SOURCE: Cloudera


September 22, 2010 09:00 ET

Cloudera and EMC Greenplum Team Up to Expand the Way Companies Collect, Process and Store Data

Integration of Cloudera's Distribution for Hadoop With Greenplum Provides New Opportunities for Analysis of Structured and Complex Data

PALO ALTO, CA--(Marketwire - September 22, 2010) -  Cloudera, a leading provider of Hadoop-based data management software and services, and EMC Data Computing Division announced an alliance that will enable the integration of Cloudera's Distribution for Hadoop (CDH) and Greenplum technology. The integration between CDH for collecting, consolidating and analyzing data with EMC Greenplum's massively parallel processing database and enterprise data cloud platform will provide a robust architecture for collaborative analysis of large amounts of structured (i.e. online databases) and unstructured (i.e. log files, sensor data, documents) data. 

As part of the alliance, Cloudera will build a connector between Cloudera's Distribution for Hadoop and Greenplum technologies. The connector will enable high-speed bi-directional data transfer between the systems and will be jointly supported by both Cloudera and Greenplum. Additionally the Greenplum sales team will be trained on Cloudera's suite of Apache Hadoop based products and services.

The alliance between EMC Greenplum and Cloudera will change the way customers collect, process and store data. Today, customers use a combination of database and archive storage products to collect, process and store complex and structured data. They are required to shuttle the data between systems, transforming and structuring it before they can analyze it. As data volumes and types grow, there is no single place to store and process all of this data.

Hadoop is becoming an increasingly popular solution to this problem. Customers are able to easily stage their data in a single Hadoop-based repository, leveraging its ability to inexpensively store both complex and structured data. They can then iterate over data using MapReduce to process and analyze the data, create meta-data layers, and transform the data for loading into a Greenplum database.

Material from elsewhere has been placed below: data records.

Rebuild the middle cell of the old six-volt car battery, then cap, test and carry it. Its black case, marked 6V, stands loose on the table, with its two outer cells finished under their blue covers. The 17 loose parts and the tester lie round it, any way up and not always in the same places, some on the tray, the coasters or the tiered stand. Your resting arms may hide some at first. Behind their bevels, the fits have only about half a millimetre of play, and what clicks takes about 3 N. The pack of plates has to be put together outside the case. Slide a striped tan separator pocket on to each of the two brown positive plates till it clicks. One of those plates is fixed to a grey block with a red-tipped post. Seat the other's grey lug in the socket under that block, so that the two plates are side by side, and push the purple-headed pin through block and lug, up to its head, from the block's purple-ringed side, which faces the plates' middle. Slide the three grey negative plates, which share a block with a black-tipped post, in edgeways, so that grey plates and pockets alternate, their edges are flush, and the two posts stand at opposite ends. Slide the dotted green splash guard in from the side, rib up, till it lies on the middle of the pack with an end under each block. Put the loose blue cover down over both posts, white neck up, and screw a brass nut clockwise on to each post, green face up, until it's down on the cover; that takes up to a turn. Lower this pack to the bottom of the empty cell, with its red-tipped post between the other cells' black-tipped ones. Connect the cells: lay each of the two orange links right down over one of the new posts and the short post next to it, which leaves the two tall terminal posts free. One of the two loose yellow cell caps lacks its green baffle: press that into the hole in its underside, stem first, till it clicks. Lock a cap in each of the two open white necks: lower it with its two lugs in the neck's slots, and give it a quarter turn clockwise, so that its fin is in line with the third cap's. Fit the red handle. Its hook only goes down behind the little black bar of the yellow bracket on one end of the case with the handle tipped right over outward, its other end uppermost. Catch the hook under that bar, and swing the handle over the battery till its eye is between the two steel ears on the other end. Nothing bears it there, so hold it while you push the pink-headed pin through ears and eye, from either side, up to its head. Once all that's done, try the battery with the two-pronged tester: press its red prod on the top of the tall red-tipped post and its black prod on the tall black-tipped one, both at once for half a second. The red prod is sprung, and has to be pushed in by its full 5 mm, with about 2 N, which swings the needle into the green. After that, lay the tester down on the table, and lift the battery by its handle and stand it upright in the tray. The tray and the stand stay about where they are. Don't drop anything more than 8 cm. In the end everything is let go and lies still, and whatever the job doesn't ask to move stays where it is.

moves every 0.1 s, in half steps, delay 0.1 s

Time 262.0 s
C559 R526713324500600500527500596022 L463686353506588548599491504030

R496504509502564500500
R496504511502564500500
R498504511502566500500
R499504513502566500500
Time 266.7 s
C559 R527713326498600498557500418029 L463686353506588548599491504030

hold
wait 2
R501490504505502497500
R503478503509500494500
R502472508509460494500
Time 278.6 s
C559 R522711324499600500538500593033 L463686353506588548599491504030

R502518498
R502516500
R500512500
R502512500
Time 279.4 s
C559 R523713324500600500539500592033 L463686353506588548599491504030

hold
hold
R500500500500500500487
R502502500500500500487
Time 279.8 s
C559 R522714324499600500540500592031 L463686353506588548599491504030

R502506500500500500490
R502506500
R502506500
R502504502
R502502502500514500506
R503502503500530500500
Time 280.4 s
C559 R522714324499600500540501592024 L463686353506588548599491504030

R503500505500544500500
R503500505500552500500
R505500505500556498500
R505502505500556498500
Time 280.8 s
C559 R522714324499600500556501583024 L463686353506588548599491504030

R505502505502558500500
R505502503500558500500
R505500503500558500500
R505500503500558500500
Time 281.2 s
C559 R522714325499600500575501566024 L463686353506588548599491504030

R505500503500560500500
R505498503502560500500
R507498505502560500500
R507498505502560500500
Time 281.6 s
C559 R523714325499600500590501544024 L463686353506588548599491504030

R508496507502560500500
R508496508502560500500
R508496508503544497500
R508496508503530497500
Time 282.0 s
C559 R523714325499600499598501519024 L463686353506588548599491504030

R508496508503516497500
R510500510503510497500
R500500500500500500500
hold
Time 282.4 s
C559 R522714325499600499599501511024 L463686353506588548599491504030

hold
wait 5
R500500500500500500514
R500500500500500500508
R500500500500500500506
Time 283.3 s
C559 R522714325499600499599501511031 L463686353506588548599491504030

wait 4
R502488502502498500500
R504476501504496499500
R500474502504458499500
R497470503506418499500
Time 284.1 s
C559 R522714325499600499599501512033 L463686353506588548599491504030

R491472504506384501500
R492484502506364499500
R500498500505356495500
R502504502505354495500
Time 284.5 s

Additionally, customers can combine long-term historical and new data enabling deeper insight and the detection of patterns not visible over short time periods.

"Together EMC and Cloudera have a real opportunity to help companies change the way they collect, process and store data," said Michael Olson, CEO of Cloudera. "Organizations can use CDH to inexpensively capture complex and structured data, while Greenplum Chorus utilizes its cloud-based platform to discover data from a variety of sources and enables collaborative analysis for end users."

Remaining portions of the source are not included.